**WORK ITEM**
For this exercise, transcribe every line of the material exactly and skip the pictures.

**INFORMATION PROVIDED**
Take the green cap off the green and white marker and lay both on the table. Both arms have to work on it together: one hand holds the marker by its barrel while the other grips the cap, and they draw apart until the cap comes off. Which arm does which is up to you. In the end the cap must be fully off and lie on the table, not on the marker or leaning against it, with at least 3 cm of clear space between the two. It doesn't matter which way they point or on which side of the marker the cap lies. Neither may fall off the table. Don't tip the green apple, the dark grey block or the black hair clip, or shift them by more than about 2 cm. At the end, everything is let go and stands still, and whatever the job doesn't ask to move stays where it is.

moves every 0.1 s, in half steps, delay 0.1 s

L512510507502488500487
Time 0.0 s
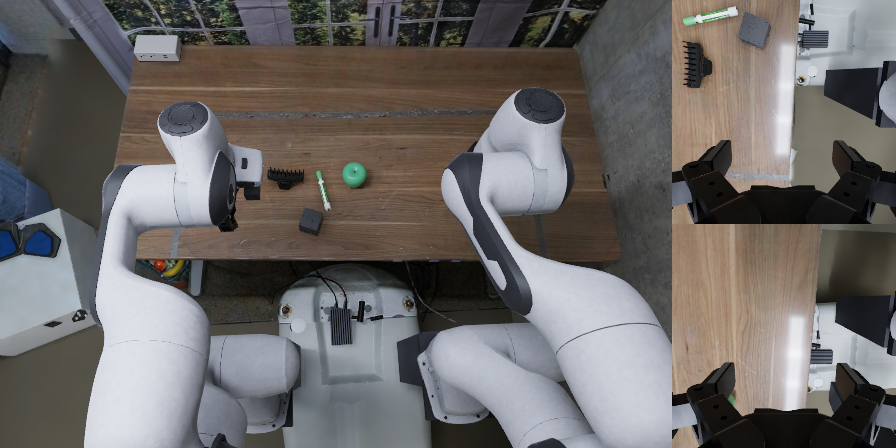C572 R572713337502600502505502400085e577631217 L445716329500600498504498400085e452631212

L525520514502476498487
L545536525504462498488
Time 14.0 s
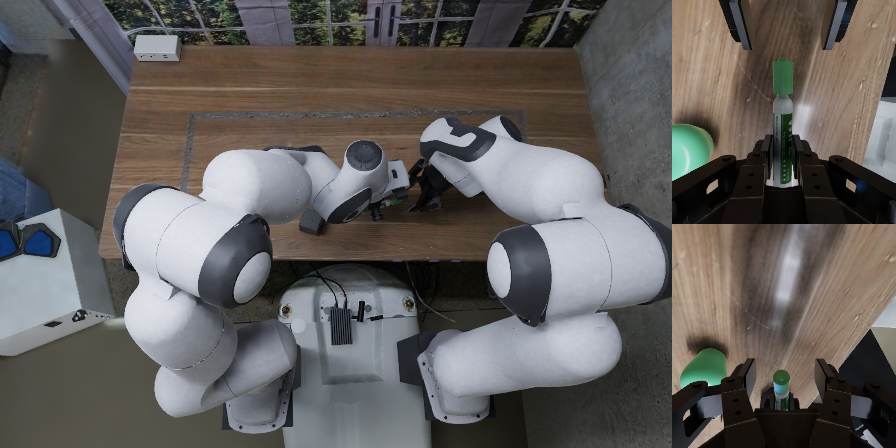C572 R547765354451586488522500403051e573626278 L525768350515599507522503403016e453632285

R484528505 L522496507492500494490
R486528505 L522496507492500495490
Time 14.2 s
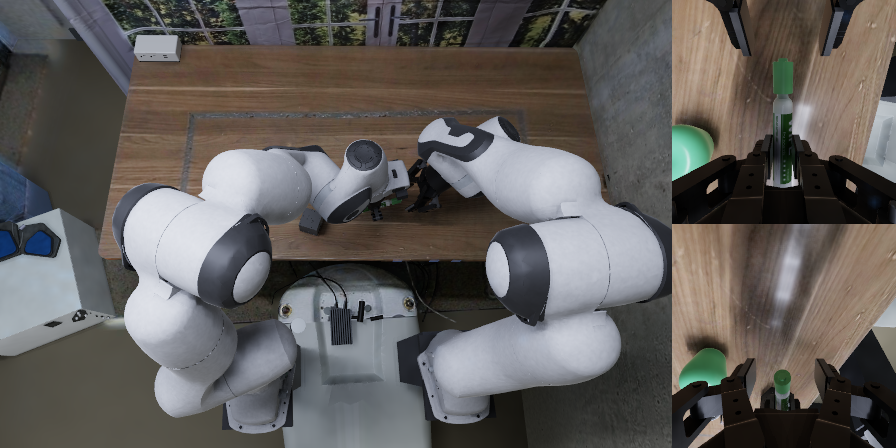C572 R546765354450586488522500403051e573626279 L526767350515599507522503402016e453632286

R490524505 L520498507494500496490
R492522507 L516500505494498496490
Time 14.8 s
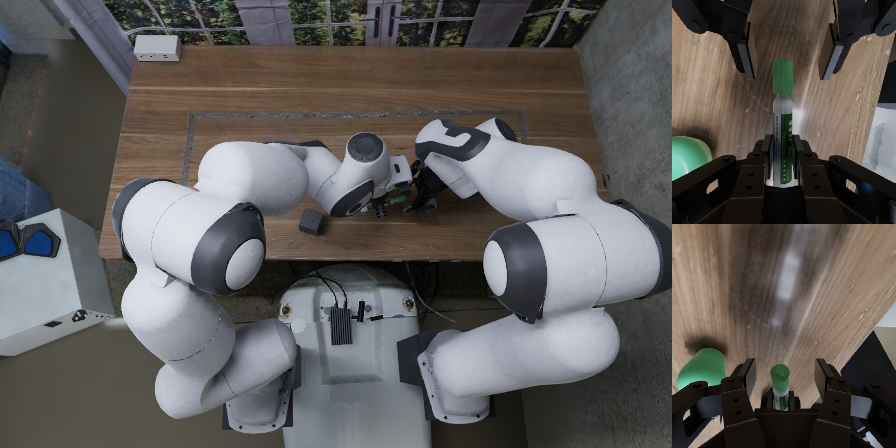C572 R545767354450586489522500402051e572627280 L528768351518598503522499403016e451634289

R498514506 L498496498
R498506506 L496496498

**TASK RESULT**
Take the green cap off the green and white marker and lay both on the table. Both arms have to work on it together: one hand holds the marker by its barrel while the other grips the cap, and they draw apart until the cap comes off. Which arm does which is up to you. In the end the cap must be fully off and lie on the table, not on the marker or leaning against it, with at least 3 cm of clear space between the two. It doesn't matter which way they point or on which side of the marker the cap lies. Neither may fall off the table. Don't tip the green apple, the dark grey block or the black hair clip, or shift them by more than about 2 cm. At the end, everything is let go and stands still, and whatever the job doesn't ask to move stays where it is.

moves every 0.1 s, in half steps, delay 0.1 s

L512510507502488500487
Time 0.0 s
C572 R572713337502600502505502400085e577631217 L445716329500600498504498400085e452631212

L525520514502476498487
L545536525504462498488
Time 14.0 s
C572 R547765354451586488522500403051e573626278 L525768350515599507522503403016e453632285

R484528505 L522496507492500494490
R486528505 L522496507492500495490
Time 14.2 s
C572 R546765354450586488522500403051e573626279 L526767350515599507522503402016e453632286

R490524505 L520498507494500496490
R492522507 L516500505494498496490
Time 14.8 s
C572 R545767354450586489522500402051e572627280 L528768351518598503522499403016e451634289

R498514506 L498496498
R498506506 L496496498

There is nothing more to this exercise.